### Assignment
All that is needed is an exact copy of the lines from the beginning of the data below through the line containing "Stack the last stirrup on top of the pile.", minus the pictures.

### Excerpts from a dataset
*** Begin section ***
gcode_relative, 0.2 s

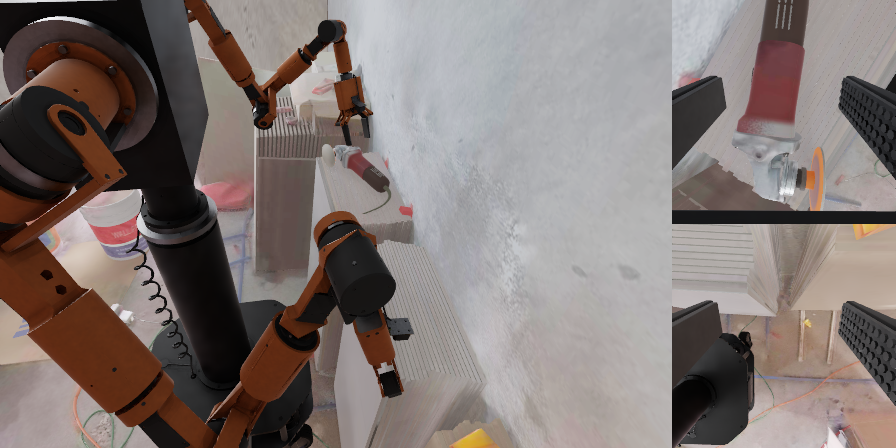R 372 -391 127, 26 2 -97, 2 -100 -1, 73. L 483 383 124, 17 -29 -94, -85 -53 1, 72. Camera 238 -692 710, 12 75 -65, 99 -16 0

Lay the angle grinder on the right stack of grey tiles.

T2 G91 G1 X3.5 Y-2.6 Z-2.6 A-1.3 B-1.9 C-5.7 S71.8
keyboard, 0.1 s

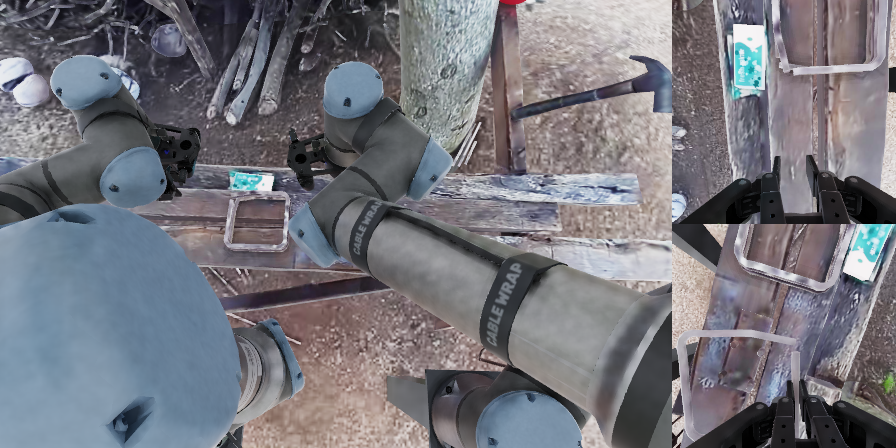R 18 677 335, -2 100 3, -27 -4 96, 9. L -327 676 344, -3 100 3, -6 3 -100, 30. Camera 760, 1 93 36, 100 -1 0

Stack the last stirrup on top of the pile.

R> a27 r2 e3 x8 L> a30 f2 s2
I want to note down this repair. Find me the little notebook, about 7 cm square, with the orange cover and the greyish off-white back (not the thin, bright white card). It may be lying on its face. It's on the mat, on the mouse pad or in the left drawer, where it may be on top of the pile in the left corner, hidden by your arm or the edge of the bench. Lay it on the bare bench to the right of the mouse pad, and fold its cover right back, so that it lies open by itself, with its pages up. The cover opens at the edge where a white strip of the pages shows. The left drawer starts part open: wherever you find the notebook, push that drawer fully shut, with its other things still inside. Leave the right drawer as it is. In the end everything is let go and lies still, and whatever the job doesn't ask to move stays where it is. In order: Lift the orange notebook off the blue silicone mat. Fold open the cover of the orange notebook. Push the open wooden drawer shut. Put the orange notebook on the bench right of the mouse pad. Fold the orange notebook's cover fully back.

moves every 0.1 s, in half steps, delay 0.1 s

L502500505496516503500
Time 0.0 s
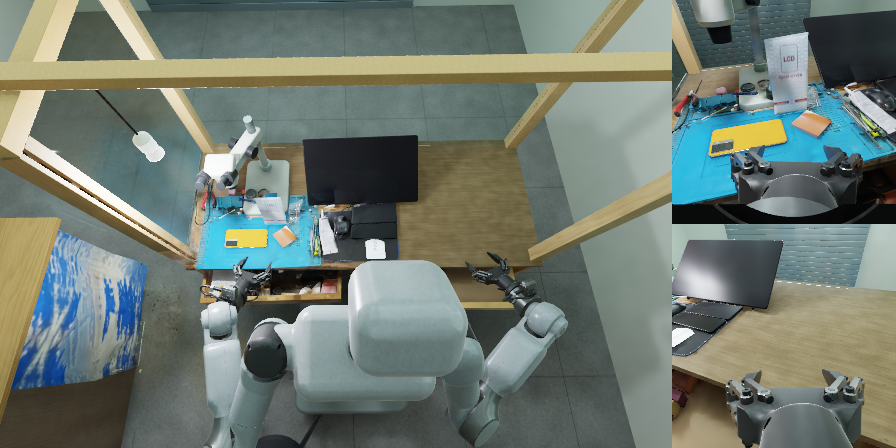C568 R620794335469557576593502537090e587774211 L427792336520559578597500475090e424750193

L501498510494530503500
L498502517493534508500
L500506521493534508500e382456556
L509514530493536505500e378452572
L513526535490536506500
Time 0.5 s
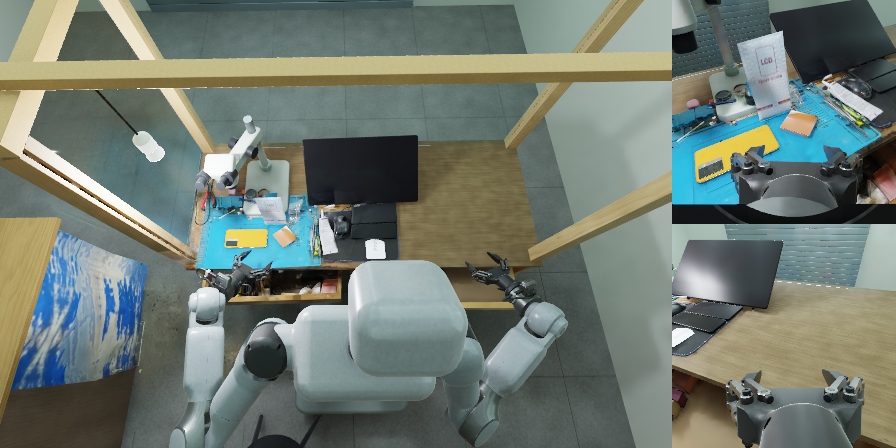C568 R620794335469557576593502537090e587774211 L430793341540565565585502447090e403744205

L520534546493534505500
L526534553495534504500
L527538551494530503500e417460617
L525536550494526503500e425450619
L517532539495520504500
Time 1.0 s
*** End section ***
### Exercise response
gcode_relative, 0.2 s

R 372 -391 127, 26 2 -97, 2 -100 -1, 73. L 483 383 124, 17 -29 -94, -85 -53 1, 72. Camera 238 -692 710, 12 75 -65, 99 -16 0

Lay the angle grinder on the right stack of grey tiles.

T2 G91 G1 X3.5 Y-2.6 Z-2.6 A-1.3 B-1.9 C-5.7 S71.8
keyboard, 0.1 s

R 18 677 335, -2 100 3, -27 -4 96, 9. L -327 676 344, -3 100 3, -6 3 -100, 30. Camera 760, 1 93 36, 100 -1 0

Stack the last stirrup on top of the pile.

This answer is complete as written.